Case 1: A WOMAN transfers from A to B and then a woman from B is chosen
P(woman transfers from A to B) = 10/13. (Of the 13 people in A, 10 are women.)
After the transfer, the number of women in B increases to 4, while the total number of people in B increases to 9.
P(woman is chosen from B) = 4/9.
Since we want both the first event AND the second event to happen, we MULTIPLY the fractions:
10/13 * 4/9 = 40/117.

Case 2: A MAN transfers from A to B and then a woman from B is chosen
P(man transfers from A to B) = 3/13. (Of the 13 people in A, 3 are men.)
After the transfer, the number of women in B remains 3, while the total number of people in B increases to 9.
P(woman is chosen from B) = 3/9.
Since we want both the first event AND the second event to happen, we MULTIPLY the fractions:
3/13 * 3/9 = 9/117.

Since the outcome will be favorable if Case 1 happens OR if Case 2 happens, we ADD the fractions:
40/117 + 9/117 = 49/117.

The correct answer is B.

dddanny2006 wrote:Instead of doing it this way
Why cant we just send one man to group B,and then check.Also send one woman to group B and then check.Why do we need to calculate probability of 10/13 and 3/13?We know for sure that either a man or a woman will make a move.

Please explain Mitch

GMATGuruNY wrote:

dddanny2006 wrote:Instead of doing it this way
Why cant we just send one man to group B,and then check.Also send one woman to group B and then check.Why do we need to calculate probability of 10/13 and 3/13?We know for sure that either a man or a woman will make a move.

Please explain Mitch

In Case 1, we get to choose from B 4 women out of 9 people ONLY IF A PRECEDING EVENT HAPPENS:
A WOMAN must first transfer from A to B.
Because there is only a 10/13 chance that this preceding event will occur, we must include 10/13 in our calculations.
P(1st event happens) = 10/13.
P(2nd event happens) = 4/9.
P(both events happen) = 10/13 * 4/9 = 40/117.
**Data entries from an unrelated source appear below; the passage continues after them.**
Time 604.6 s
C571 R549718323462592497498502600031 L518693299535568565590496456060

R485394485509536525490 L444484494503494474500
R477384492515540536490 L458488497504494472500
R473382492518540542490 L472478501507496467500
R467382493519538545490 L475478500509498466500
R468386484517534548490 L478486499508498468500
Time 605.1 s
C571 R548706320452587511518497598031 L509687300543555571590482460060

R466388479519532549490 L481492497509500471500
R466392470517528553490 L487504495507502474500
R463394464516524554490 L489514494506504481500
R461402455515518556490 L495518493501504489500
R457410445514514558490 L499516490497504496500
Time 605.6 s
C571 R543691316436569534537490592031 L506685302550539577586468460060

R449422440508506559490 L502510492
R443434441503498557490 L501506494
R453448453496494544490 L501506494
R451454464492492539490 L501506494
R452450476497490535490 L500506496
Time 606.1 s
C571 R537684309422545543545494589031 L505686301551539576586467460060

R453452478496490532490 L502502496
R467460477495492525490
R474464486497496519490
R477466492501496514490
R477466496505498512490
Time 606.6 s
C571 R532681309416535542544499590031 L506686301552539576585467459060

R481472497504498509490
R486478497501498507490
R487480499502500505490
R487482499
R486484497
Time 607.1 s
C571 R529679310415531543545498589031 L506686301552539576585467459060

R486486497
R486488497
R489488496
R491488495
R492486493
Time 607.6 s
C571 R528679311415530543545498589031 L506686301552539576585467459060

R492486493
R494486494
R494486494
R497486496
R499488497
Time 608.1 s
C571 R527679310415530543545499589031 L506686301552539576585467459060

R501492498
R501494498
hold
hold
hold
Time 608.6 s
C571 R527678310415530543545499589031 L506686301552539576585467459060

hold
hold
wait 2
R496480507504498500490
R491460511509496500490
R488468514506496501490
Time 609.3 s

In Case 2, we get to choose from B 3 women out of 9 people ONLY IF A PRECEDING EVENT HAPPENS:
A MAN must first transfer from A to B.
Because there is only a 3/13 chance that this preceding event will occur, we must include 3/13 in our calculations.
P(1st event happens) = 3/13.
P(2nd event happens) = 3/9.
P(both events happen) = 3/13 * 3/9 = 9/117.

dddanny2006 wrote:Aren't we guaranteed that either a man or a woman will make the move?Either one will happen right?

Kaustubhk wrote:HI Mitch,

Let me ask you one thing, if the question was framed like

There are 10 women and 3 men in room A. One women is picked at random from room A and moved to room B, where there are already 3 women and 5 men. If a single person is then to be picked from room B, what is the probability that a woman will be picked?

The answer in this case will be 40/117 right?

Because it explicitly mentions women getting transferred from Room A to Room B ,we need only one scenario in this case.

Cheers!!!

Kaustubhk wrote:Hi Mitch,

This is a bit confusing why should't we consider the probability of an earlier event? Is it because it is guareented?